Even the majority of local journalists were anything but objective. A handful were practically his entourage. They would run errands for him on tour, play fools at his nightly durbar, and be quick as nails, finding a silver lining even after the worst of defeats.
In the early 90’s, when Ganguly became the Next Big India, most of the big Bengali stars were exported from other states. Arun Lal, Ashok Malhotra, Saba Karim, Narendra Hirwani – they had benefited from the lack of local talent in the sports-mad city. In soccer, too, the Africans had begun to dominate the Maidans.
Ganguly happened at just the right time. Not only was he that rare world-class cricketer in the state, he also proved to be the country’s most charismatic skipper of all time. Bengal did not see, say or hear anything wrong about Ganguly. First as captain of India and later as chief of the Cricket Association of Bengal he remained the favorite of the crowds and the mandarins. Both Dalmiya and Didi spoiled Dada.
It was only when the effeminate superstar left the state, became president of cricket’s wealthiest body and continued on his very provincial ways, that Ganguly faced a serious test.
Sometimes you felt with him, you understood where he came from. In Calcutta the Maharaj was not supposed to follow the rule book, what he did was the law. He enjoyed unprecedented immunity. When confronted with questions about apparent conflicts of interest or criticized for his actions, which do not belong to the BCCI President, he made strong rebuttals.
As India’s chief executive, he would attend selection committee meetings and even promise Wriddhiman Saha a place in the national team – the wicket-keeper himself claimed. It was not kosher.
At Eden Gardens, his followers expected him to have a hand in everything and to have the final say in everything. Perhaps out of habit he would do the same as the BCCI president. When pointed out that he was undermining the other selectors, Ganguly turned and said: “But I’ve had 424 caps for India.”
He made it sound like he was going above and beyond his call of duty, working unpaid extra shifts for Indian cricket. History has shown that Ganguly – the notoriously bipartisan skipper credited with sorting out regionality in Indian cricket – has always picked a team on pure merit. That was his legacy.
But as BCCI President, he should have known his limitations. By being a selector, he clearly shook institutional norms and set a false precedent.
Ganguly’s definition of “conflicts of interest” was very loose, comfortably flexible, and very naive.

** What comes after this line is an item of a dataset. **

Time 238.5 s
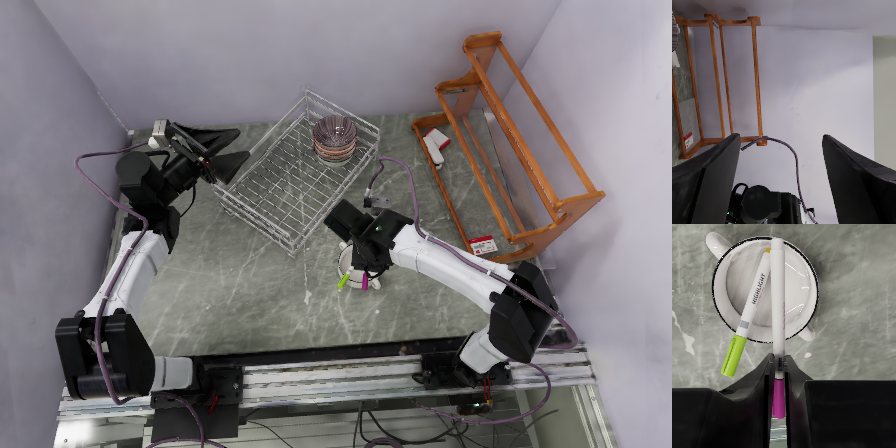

He saw nothing wrong with being BCCI President and also Director of ATK Mohun Bagan even when the owners of Kolkata’s legendary soccer franchise were awarded the contract to own the IPL Lucknow team. He continued to be a brand ambassador for a fantasy gaming app when a rival company was the official sponsor of the Indian team.
He didn’t delete the Instagram picture of him in the JSW Cement t-shirt that read “at work,” even when it was pointed out that JSW Sports, the sports arm of corporate conglomerate JSW Group, also co-owned the IPL franchise Capitals Of Delhi.

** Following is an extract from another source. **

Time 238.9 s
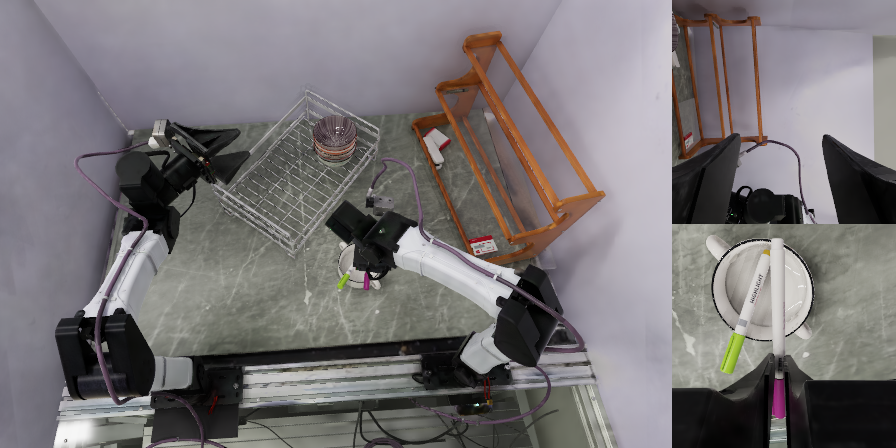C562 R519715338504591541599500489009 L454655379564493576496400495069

Ganguly insisted his new role as JSW Cement’s brand ambassador did not conflict with his duties as BCCI president. “How do I influence? … I see no conflict in that. I have nothing to do with her cricket; if it had been me, it would have been a conflict,” he would say.
Ganguly is not alone in this interpretation. The entire Fab Five – including Sachin Tendulkar, Rahul Dravid, VVS Laxman, Anil Kumble – are said to have at some point conflicted over their multiple interests. Most all reacted similarly to the allegations. They were hurt to be judged and even questioned.

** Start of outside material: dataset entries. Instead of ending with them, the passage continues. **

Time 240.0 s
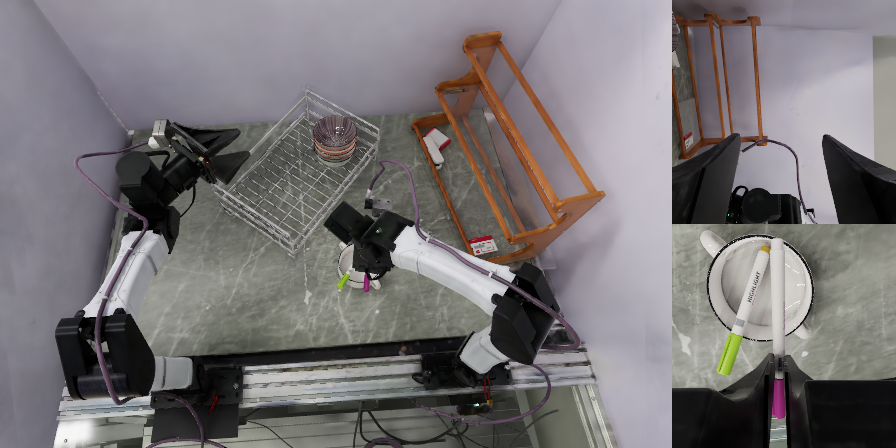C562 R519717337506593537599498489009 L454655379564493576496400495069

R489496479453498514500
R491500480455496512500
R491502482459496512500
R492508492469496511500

These are men who throughout their careers have had to contend with the pressure of expectation, demands from their agents, and responsibilities to their families. But when they were on the pitch they would turn down the noise to help Indian cricket shine. They were masters at dividing up their lives. Unfortunately, they are naïve to think the same principle works when it comes to their overlapping cricket administration roles.
But then even they cannot be fully faulted. At first we treat them like gods and later expect them to behave like mortals.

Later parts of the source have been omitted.